Шрифт:
– Измененной.
– Хорошо, что на вашем теле нет ран, иначе все могло окончиться вашей смертью, - доктор не высказывает удивления, будто проникновение под купол отступников обычное дело, - По правилам, я должен сообщить о злоупотреблении «Пылью».
Я вскидываю голову.
– И?
– По просьбе вашей прабабушки, я не буду этого делать, - всем своим видом, он показывает, как ему этого не хочется.
– Премного благодарен, - я ставлю недопитый стакан на чемоданчик рядом с собой и встаю на ноги, - Выход я найду сам, - выхожу за дверь.
Увидев меня в коридоре, тата вскакивает на ноги. Мое сердце заливает нежность.
– Всё хорошо? – она берет меня под руку и я просто киваю. Она облегченно вздыхает, но чувство вины заставляет меня избегать ее взгляда.
Мы выходим на улицу. Дождь принес запах свежести. На небе ни следа туч, только рваные облака. Я открываю дверцу беспилотника и пропускаю тату вперед.
– И что ты пообещала ему за молчание? – спрашиваю я, как только мы оказываемся в теплом салоне. Отпираться, что «Пыль», лежащая на дне ее сумки, не моя, бесполезно.
– Переспать с ним, - серьезно отвечает тата, но увидев ошарашенное выражение на моем лице, начинает смеяться, - Поужинать на выходных, Макс, - ее смех замирает, но я вижу, ее что-то беспокоит.
– Так почему ты спорила с отцом? – я скрещиваю руки на груди, действие порошка чудесным образом сказывается на моей голове: я начинаю лучше соображать.
– Ты знаешь о чем мы всегда спорим.
Я прикрываю глаза, разговор всегда начинается с одного и того же. Не надо было спрашивать.
– Я ошиблась, когда поддержала решение совета скрыть от общественности, что Стелла выжила, но я считала, что так защищаю вас обоих, – тата выдерживает паузу, словно не уверена, стоит ли продолжать, - Сегодня утром я была у нее… Врачи говорят, никакой надежды. Она живет только благодаря аппаратам жизнеобеспечения.

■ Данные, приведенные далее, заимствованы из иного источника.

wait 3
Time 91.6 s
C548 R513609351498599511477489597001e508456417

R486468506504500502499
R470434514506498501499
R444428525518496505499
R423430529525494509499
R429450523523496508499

Чувствую, как сжимается горло.
– Ученые ещё не придумали, как вырастить искусственный мозг, - тата неуверенно кладет свои дрожащие пальцы на мою ладонь, - Мы должны оплакать потерю… Может быть тогда, ты перестанешь себя наказывать.

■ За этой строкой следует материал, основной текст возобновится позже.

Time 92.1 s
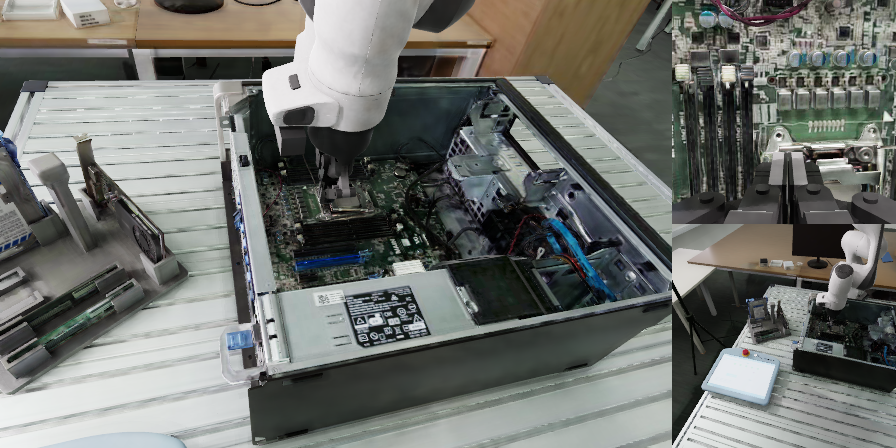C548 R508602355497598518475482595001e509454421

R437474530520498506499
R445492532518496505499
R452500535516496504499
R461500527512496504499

Я выдергиваю руку, словно ее прикосновение меня обжигает.
– Ты же не серьезно? – ко мне возвращается желание забыться. Реальность обрушивается с новой силой.
И я просто не знаю, как со всем этим жить.

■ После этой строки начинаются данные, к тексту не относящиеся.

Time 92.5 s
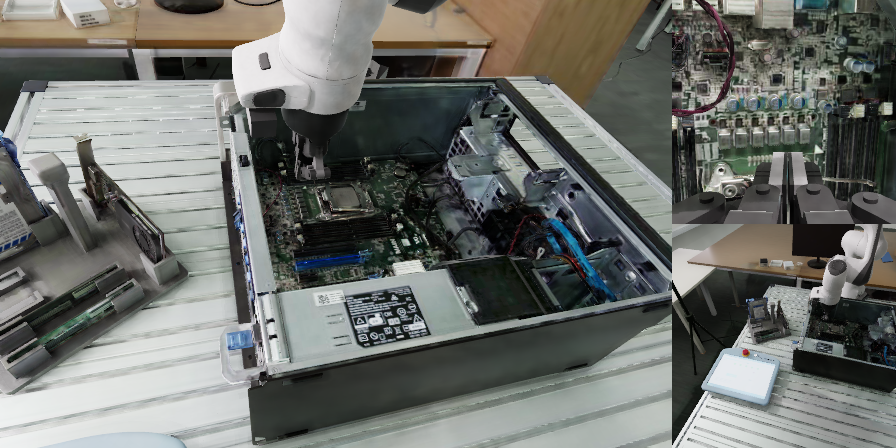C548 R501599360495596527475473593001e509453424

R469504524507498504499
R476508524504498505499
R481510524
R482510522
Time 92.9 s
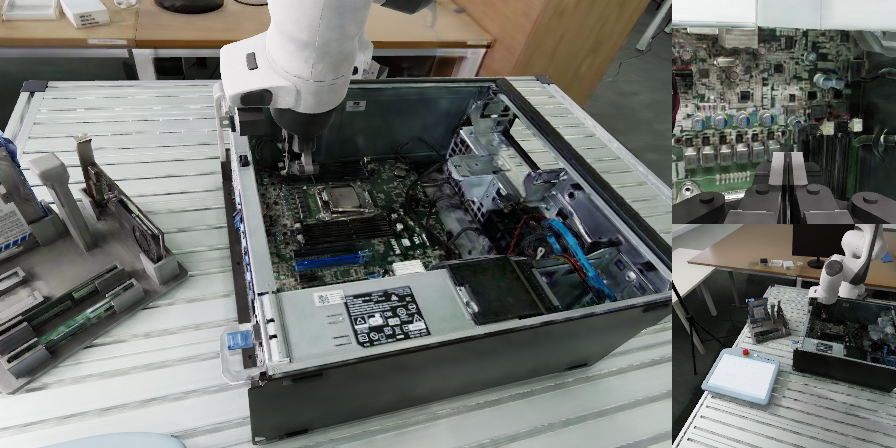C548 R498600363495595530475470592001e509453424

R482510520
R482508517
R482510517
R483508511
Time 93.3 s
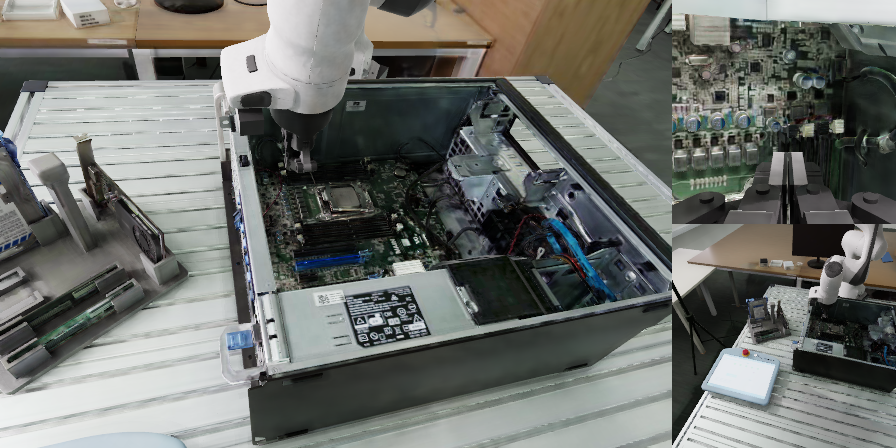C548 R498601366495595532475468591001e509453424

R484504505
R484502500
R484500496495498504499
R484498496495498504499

– С чего бы? – она приподнимает тонкую бровь, - Я в здравом уме, - мрачное выражение ее лица меня пугает, - И я не хочу, чтобы ты опять довел себя до такого состояния.
– Не начинай, - я стираю пот со лба.
– Ты не ел, Макс. Совсем. Ты загонял себя в могилу, целыми днями…
– Со мной всё в порядке, - как можно быстрее выталкиваю слова, будто они способны меня задушить.
– А так и не скажешь. Ты подсел на эти чертовы таблетки! – тата раздраженно стучит по своей сумке и мне кажется, что я слышу, как они перекатываются на дне, будто драгоценные жемчужины.
Мои ладони становятся влажными и я прячу их между коленями.
– И сейчас опять возвращаешься к ним, словно они единственное, что у тебя осталось.
У меня возникает дикое желание сделать ей больно, чтобы ей тоже стало больно. Грудь распирает от злости.
– Так и есть! – выкрикиваю я, - Просто оставьте меня все в покое!
Я роняю голову на руки и прячу лицо в ладонях.
– Все старые люди действуют на нервы своей гиперопекой и желанием быть рядом с любимыми людьми.
Острое чувство вины охватывает меня.
– Прости, я…
Чувствую легкое прикосновение к своему запястью, заставляющее меня замолчать.
– Ты навсегда останешься для меня ребенком.
Поднимаю на нее глаза.
– Я больше не притронусь к таблеткам, - клятвенно обещаю я, не смотря на скачущие в грудной клетке сердце.
Тата тепло улыбается и мне становится немного легче.
– Поговори со своей мамой.
Внутренности скручивает в тугой узел. Я отворачиваюсь к окну, на серое небо, серых людей и серые здания. Все вокруг приобретает этот неживой цвет.
– Макс?
– Хорошо.
Меня охватывает оцепенение. Никто из нас не произносит ни слова. Беспилотник въезжает в сектор Наследия. Уютные одинаковые коттеджи утопают в настоящей зелени. Садовникам приходится следить за уровнем влажности и солнечного цвета, но оно того стоит.